Nas últimas semanas, a Câmara dos Deputados deu início à tramitação do Projeto de Lei n. 2238/2023, conhecido como marco regulatório da Inteligência Artificial (IA) no país.
Entre seus diversos aspectos, o PL tem uma relação estreita com a questão de Propriedade Intelectual (PI). Afinal, desde que a IA, especialmente a IA generativa, tornou-se relevante e acessível a um grande volume de pessoas e empresas, o tema tem causado fricções ao desafiar o arcabouço legislativo, sobretudo no que diz respeito aos Direitos Autorais.
Aprovada pelo Senado Federal em dezembro de 2024, a proposta brasileira estabelece diretrizes para o desenvolvimento e o uso responsável da IA no país, com foco em princípios como respeito aos direitos fundamentais, não discriminação algorítmica, promoção da inovação e transparência.
Dentre os dispositivos que mais têm gerado debate, destaca-se a previsão de que os desenvolvedores de IA deverão obter autorização dos titulares para utilizar obras protegidas por Direitos Autorais nos treinamentos dos modelos. Isso abriria caminho para uma possível remuneração a esses autores.
Para muitos especialistas, a ideia é tecnicamente e economicamente inviável.
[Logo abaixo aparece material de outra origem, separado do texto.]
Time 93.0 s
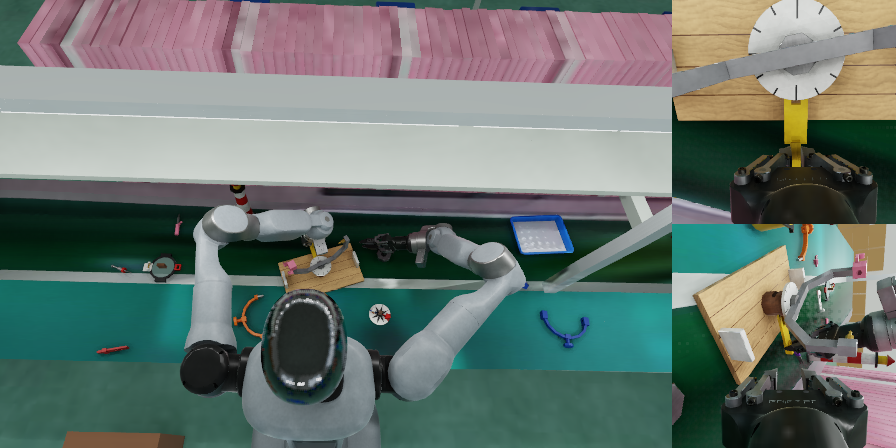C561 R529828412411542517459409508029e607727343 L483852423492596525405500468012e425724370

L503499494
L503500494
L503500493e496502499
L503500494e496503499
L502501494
Segundo estudo do Reglab, Centro de Estratégia e Regulação Tecnológica da FGV, por exemplo, as exigências de licenciamento prévio ou remuneração de obras usadas em treinamento criam obstáculos praticamente intransponíveis, tanto pelo volume de dados processados (trilhões de palavras e imagens) quanto pela natureza estatística desses modelos, já que estes não armazenam nem reproduzem conteúdos de maneira identificável.
Além disso, a pesquisa alerta sobre o risco de que esse tipo de exigência acabe por consolidar monopólios de dados, favorecendo big techs que já detêm grandes volumes de conteúdo licenciado e dificultando o acesso ao desenvolvimento de IA por startups, universidades e centros independentes.
Também há, segundo o estudo, um descompasso regulatório, à medida que nenhuma das principais potências tecnológicas adotou exigência semelhante em seus marcos jurídicos e, em geral, concentram suas regulações nas etapas ligadas ao uso comercial desses conteúdos gerados de IA.
Equilíbrio entre Inteligência Artificial e Propriedade Intelectual é um desafio global
A dificuldade de encontrar um balanço entre o respeito às regras tradicionais da Propriedade Intelectual e uma factibilidade competitiva do desenvolvimento da IA está longe, porém, de se restringir ao contexto brasileiro.
Nos últimos dois anos, países como Estados Unidos, Reino Unido e regiões inteiras como a União Europeia vêm buscando caminhos para endereçar esse dilema:
- Estados Unidos: Em 2024, o Escritório de Direitos Autorais reforçou que obras criadas exclusivamente por IA não são protegidas. Em março de 2025, a entidade publicou novas diretrizes exigindo a divulgação do uso de IA nos pedidos de registro. A regra é clara: para ser protegida, a obra deve conter contribuição humana substancial.
- União Europeia: Aprovado em 2024, o AI Act da UE impõe obrigações mais rígidas para sistemas de IA considerados de alto risco. Ainda que não trate diretamente de Direitos Autorais na etapa de treinamento, o regulamento exige transparência na geração de conteúdo e no uso de bases de dados, abrindo brechas para debates futuros sobre PI.
- Reino Unido: A proposta britânica tem sido mais flexível. O governo sinalizou que busca uma abordagem que permita o uso mais amplo de conteúdo online para fins de treinamento, inclusive por meio de exceções de uso justo, com o objetivo de fomentar a inovação e a competitividade do setor de IA.
Cada abordagem traz seus próprios desafios, e não há um consenso internacional sobre o modelo ideal. O que existe, por ora, é um campo em disputa.
As fricções entre a IA e o direito autoral são naturais diante de uma transformação tecnológica tão disruptiva. Mas é preciso enfrentá-las com cabeça aberta, responsabilidade e espírito pragmático.
Encontrar um ponto de equilíbrio entre a proteção dos direitos dos autores e a liberdade para inovar será fundamental para que o Brasil não fique nem à margem da nova economia digital nem se torne palco de injustiças que inviabilizem o desenvolvimento de uma economia criativa sustentável.